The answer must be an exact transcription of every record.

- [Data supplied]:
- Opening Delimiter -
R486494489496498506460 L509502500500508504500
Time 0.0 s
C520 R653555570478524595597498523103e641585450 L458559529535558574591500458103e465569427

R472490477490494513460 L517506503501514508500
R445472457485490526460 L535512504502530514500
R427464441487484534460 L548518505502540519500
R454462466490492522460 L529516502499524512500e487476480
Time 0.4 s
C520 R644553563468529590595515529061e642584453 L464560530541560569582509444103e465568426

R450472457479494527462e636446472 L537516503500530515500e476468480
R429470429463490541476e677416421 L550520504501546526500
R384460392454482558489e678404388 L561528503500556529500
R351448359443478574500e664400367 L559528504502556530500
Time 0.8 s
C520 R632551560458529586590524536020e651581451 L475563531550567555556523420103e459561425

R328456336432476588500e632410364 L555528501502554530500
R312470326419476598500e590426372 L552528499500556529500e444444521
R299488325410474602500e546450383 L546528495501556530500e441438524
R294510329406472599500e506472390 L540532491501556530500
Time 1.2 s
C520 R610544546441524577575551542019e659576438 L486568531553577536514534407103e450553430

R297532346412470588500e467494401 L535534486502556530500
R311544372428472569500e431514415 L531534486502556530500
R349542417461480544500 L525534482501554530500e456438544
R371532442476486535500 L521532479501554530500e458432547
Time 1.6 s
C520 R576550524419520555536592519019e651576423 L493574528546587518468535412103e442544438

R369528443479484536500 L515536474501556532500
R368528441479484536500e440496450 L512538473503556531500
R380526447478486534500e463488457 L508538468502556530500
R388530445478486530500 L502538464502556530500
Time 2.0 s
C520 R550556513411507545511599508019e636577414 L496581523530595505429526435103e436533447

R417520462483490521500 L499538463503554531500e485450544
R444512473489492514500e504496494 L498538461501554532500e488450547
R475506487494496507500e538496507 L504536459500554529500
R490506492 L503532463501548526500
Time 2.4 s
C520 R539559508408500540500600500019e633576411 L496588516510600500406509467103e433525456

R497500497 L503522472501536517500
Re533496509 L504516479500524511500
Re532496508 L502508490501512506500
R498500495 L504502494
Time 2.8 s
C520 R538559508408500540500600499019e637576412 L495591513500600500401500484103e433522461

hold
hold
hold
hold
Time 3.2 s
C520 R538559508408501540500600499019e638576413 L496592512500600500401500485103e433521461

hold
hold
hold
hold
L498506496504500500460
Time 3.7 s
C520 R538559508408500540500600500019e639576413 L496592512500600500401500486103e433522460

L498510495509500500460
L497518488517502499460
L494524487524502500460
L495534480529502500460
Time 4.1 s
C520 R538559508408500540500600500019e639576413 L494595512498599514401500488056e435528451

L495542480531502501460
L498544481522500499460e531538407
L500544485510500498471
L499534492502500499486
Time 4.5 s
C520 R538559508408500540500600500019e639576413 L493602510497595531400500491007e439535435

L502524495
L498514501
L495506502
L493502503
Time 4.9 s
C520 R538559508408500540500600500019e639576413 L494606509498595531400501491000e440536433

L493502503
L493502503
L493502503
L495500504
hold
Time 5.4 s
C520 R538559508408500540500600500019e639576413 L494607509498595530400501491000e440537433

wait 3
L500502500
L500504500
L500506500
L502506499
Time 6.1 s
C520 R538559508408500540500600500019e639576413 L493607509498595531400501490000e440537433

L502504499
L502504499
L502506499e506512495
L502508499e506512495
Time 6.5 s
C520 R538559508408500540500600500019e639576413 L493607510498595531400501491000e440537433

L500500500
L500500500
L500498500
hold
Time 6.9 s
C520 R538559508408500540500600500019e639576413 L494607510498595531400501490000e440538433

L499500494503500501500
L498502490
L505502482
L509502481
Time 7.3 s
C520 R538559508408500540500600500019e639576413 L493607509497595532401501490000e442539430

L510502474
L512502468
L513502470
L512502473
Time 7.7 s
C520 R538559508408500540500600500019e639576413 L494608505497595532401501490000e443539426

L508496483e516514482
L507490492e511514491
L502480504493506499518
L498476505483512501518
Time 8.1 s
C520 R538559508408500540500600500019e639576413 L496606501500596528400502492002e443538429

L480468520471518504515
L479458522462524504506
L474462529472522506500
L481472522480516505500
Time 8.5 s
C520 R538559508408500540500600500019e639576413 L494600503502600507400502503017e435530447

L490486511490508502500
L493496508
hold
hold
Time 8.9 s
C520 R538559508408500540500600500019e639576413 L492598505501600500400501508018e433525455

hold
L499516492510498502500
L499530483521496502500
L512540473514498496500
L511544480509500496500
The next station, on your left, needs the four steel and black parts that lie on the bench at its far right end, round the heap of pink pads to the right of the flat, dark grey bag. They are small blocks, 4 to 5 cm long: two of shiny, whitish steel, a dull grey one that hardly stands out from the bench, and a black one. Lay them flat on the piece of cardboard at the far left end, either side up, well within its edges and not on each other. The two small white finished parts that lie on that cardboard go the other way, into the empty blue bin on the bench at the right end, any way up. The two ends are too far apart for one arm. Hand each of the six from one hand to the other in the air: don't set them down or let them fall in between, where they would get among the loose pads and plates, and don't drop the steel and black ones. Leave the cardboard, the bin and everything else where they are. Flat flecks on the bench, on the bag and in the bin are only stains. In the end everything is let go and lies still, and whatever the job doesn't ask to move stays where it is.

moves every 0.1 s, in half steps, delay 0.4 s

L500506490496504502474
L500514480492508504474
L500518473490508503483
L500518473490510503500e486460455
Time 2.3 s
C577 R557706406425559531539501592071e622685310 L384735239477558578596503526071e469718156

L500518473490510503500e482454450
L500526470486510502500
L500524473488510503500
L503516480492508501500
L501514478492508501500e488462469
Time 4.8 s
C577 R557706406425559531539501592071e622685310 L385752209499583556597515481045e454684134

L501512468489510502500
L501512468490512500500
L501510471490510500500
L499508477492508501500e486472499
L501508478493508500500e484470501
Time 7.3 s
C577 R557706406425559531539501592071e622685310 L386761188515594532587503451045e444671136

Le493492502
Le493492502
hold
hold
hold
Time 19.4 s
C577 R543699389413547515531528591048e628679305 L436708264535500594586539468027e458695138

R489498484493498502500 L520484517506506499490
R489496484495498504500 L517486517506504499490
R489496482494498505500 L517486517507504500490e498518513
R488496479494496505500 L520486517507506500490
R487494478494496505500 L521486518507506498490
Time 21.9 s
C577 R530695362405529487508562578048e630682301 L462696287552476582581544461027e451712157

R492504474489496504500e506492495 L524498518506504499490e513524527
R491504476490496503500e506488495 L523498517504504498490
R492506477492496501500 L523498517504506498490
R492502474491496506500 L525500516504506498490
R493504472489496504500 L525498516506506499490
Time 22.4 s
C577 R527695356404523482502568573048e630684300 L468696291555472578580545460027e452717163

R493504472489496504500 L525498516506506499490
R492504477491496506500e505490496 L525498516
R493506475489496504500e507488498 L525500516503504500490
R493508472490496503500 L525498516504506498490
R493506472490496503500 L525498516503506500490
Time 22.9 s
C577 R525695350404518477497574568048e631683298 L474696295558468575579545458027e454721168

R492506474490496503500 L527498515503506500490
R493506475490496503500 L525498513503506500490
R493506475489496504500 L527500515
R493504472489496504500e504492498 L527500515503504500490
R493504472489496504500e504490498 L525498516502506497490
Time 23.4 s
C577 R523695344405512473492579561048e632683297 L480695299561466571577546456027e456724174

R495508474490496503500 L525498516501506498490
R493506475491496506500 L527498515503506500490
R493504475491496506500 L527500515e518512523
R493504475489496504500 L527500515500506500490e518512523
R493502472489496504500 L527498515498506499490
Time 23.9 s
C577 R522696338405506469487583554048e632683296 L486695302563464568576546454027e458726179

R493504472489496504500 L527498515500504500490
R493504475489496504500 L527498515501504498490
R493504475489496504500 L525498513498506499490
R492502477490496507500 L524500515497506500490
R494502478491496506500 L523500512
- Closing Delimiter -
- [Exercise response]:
R486494489496498506460 L509502500500508504500
Time 0.0 s
C520 R653555570478524595597498523103e641585450 L458559529535558574591500458103e465569427

R472490477490494513460 L517506503501514508500
R445472457485490526460 L535512504502530514500
R427464441487484534460 L548518505502540519500
R454462466490492522460 L529516502499524512500e487476480
Time 0.4 s
C520 R644553563468529590595515529061e642584453 L464560530541560569582509444103e465568426

R450472457479494527462e636446472 L537516503500530515500e476468480
R429470429463490541476e677416421 L550520504501546526500
R384460392454482558489e678404388 L561528503500556529500
R351448359443478574500e664400367 L559528504502556530500
Time 0.8 s
C520 R632551560458529586590524536020e651581451 L475563531550567555556523420103e459561425

R328456336432476588500e632410364 L555528501502554530500
R312470326419476598500e590426372 L552528499500556529500e444444521
R299488325410474602500e546450383 L546528495501556530500e441438524
R294510329406472599500e506472390 L540532491501556530500
Time 1.2 s
C520 R610544546441524577575551542019e659576438 L486568531553577536514534407103e450553430

R297532346412470588500e467494401 L535534486502556530500
R311544372428472569500e431514415 L531534486502556530500
R349542417461480544500 L525534482501554530500e456438544
R371532442476486535500 L521532479501554530500e458432547
Time 1.6 s
C520 R576550524419520555536592519019e651576423 L493574528546587518468535412103e442544438

R369528443479484536500 L515536474501556532500
R368528441479484536500e440496450 L512538473503556531500
R380526447478486534500e463488457 L508538468502556530500
R388530445478486530500 L502538464502556530500
Time 2.0 s
C520 R550556513411507545511599508019e636577414 L496581523530595505429526435103e436533447

R417520462483490521500 L499538463503554531500e485450544
R444512473489492514500e504496494 L498538461501554532500e488450547
R475506487494496507500e538496507 L504536459500554529500
R490506492 L503532463501548526500
Time 2.4 s
C520 R539559508408500540500600500019e633576411 L496588516510600500406509467103e433525456

R497500497 L503522472501536517500
Re533496509 L504516479500524511500
Re532496508 L502508490501512506500
R498500495 L504502494
Time 2.8 s
C520 R538559508408500540500600499019e637576412 L495591513500600500401500484103e433522461

hold
hold
hold
hold
Time 3.2 s
C520 R538559508408501540500600499019e638576413 L496592512500600500401500485103e433521461

hold
hold
hold
hold
L498506496504500500460
Time 3.7 s
C520 R538559508408500540500600500019e639576413 L496592512500600500401500486103e433522460

L498510495509500500460
L497518488517502499460
L494524487524502500460
L495534480529502500460
Time 4.1 s
C520 R538559508408500540500600500019e639576413 L494595512498599514401500488056e435528451

L495542480531502501460
L498544481522500499460e531538407
L500544485510500498471
L499534492502500499486
Time 4.5 s
C520 R538559508408500540500600500019e639576413 L493602510497595531400500491007e439535435

L502524495
L498514501
L495506502
L493502503
Time 4.9 s
C520 R538559508408500540500600500019e639576413 L494606509498595531400501491000e440536433

L493502503
L493502503
L493502503
L495500504
hold
Time 5.4 s
C520 R538559508408500540500600500019e639576413 L494607509498595530400501491000e440537433

wait 3
L500502500
L500504500
L500506500
L502506499
Time 6.1 s
C520 R538559508408500540500600500019e639576413 L493607509498595531400501490000e440537433

L502504499
L502504499
L502506499e506512495
L502508499e506512495
Time 6.5 s
C520 R538559508408500540500600500019e639576413 L493607510498595531400501491000e440537433

L500500500
L500500500
L500498500
hold
Time 6.9 s
C520 R538559508408500540500600500019e639576413 L494607510498595531400501490000e440538433

L499500494503500501500
L498502490
L505502482
L509502481
Time 7.3 s
C520 R538559508408500540500600500019e639576413 L493607509497595532401501490000e442539430

L510502474
L512502468
L513502470
L512502473
Time 7.7 s
C520 R538559508408500540500600500019e639576413 L494608505497595532401501490000e443539426

L508496483e516514482
L507490492e511514491
L502480504493506499518
L498476505483512501518
Time 8.1 s
C520 R538559508408500540500600500019e639576413 L496606501500596528400502492002e443538429

L480468520471518504515
L479458522462524504506
L474462529472522506500
L481472522480516505500
Time 8.5 s
C520 R538559508408500540500600500019e639576413 L494600503502600507400502503017e435530447

L490486511490508502500
L493496508
hold
hold
Time 8.9 s
C520 R538559508408500540500600500019e639576413 L492598505501600500400501508018e433525455

hold
L499516492510498502500
L499530483521496502500
L512540473514498496500
L511544480509500496500
The next station, on your left, needs the four steel and black parts that lie on the bench at its far right end, round the heap of pink pads to the right of the flat, dark grey bag. They are small blocks, 4 to 5 cm long: two of shiny, whitish steel, a dull grey one that hardly stands out from the bench, and a black one. Lay them flat on the piece of cardboard at the far left end, either side up, well within its edges and not on each other. The two small white finished parts that lie on that cardboard go the other way, into the empty blue bin on the bench at the right end, any way up. The two ends are too far apart for one arm. Hand each of the six from one hand to the other in the air: don't set them down or let them fall in between, where they would get among the loose pads and plates, and don't drop the steel and black ones. Leave the cardboard, the bin and everything else where they are. Flat flecks on the bench, on the bag and in the bin are only stains. In the end everything is let go and lies still, and whatever the job doesn't ask to move stays where it is.

moves every 0.1 s, in half steps, delay 0.4 s

L500506490496504502474
L500514480492508504474
L500518473490508503483
L500518473490510503500e486460455
Time 2.3 s
C577 R557706406425559531539501592071e622685310 L384735239477558578596503526071e469718156

L500518473490510503500e482454450
L500526470486510502500
L500524473488510503500
L503516480492508501500
L501514478492508501500e488462469
Time 4.8 s
C577 R557706406425559531539501592071e622685310 L385752209499583556597515481045e454684134

L501512468489510502500
L501512468490512500500
L501510471490510500500
L499508477492508501500e486472499
L501508478493508500500e484470501
Time 7.3 s
C577 R557706406425559531539501592071e622685310 L386761188515594532587503451045e444671136

Le493492502
Le493492502
hold
hold
hold
Time 19.4 s
C577 R543699389413547515531528591048e628679305 L436708264535500594586539468027e458695138

R489498484493498502500 L520484517506506499490
R489496484495498504500 L517486517506504499490
R489496482494498505500 L517486517507504500490e498518513
R488496479494496505500 L520486517507506500490
R487494478494496505500 L521486518507506498490
Time 21.9 s
C577 R530695362405529487508562578048e630682301 L462696287552476582581544461027e451712157

R492504474489496504500e506492495 L524498518506504499490e513524527
R491504476490496503500e506488495 L523498517504504498490
R492506477492496501500 L523498517504506498490
R492502474491496506500 L525500516504506498490
R493504472489496504500 L525498516506506499490
Time 22.4 s
C577 R527695356404523482502568573048e630684300 L468696291555472578580545460027e452717163

R493504472489496504500 L525498516506506499490
R492504477491496506500e505490496 L525498516
R493506475489496504500e507488498 L525500516503504500490
R493508472490496503500 L525498516504506498490
R493506472490496503500 L525498516503506500490
Time 22.9 s
C577 R525695350404518477497574568048e631683298 L474696295558468575579545458027e454721168

R492506474490496503500 L527498515503506500490
R493506475490496503500 L525498513503506500490
R493506475489496504500 L527500515
R493504472489496504500e504492498 L527500515503504500490
R493504472489496504500e504490498 L525498516502506497490
Time 23.4 s
C577 R523695344405512473492579561048e632683297 L480695299561466571577546456027e456724174

R495508474490496503500 L525498516501506498490
R493506475491496506500 L527498515503506500490
R493504475491496506500 L527500515e518512523
R493504475489496504500 L527500515500506500490e518512523
R493502472489496504500 L527498515498506499490
Time 23.9 s
C577 R522696338405506469487583554048e632683296 L486695302563464568576546454027e458726179

R493504472489496504500 L527498515500504500490
R493504475489496504500 L527498515501504498490
R493504475489496504500 L525498513498506499490
R492502477490496507500 L524500515497506500490
R494502478491496506500 L523500512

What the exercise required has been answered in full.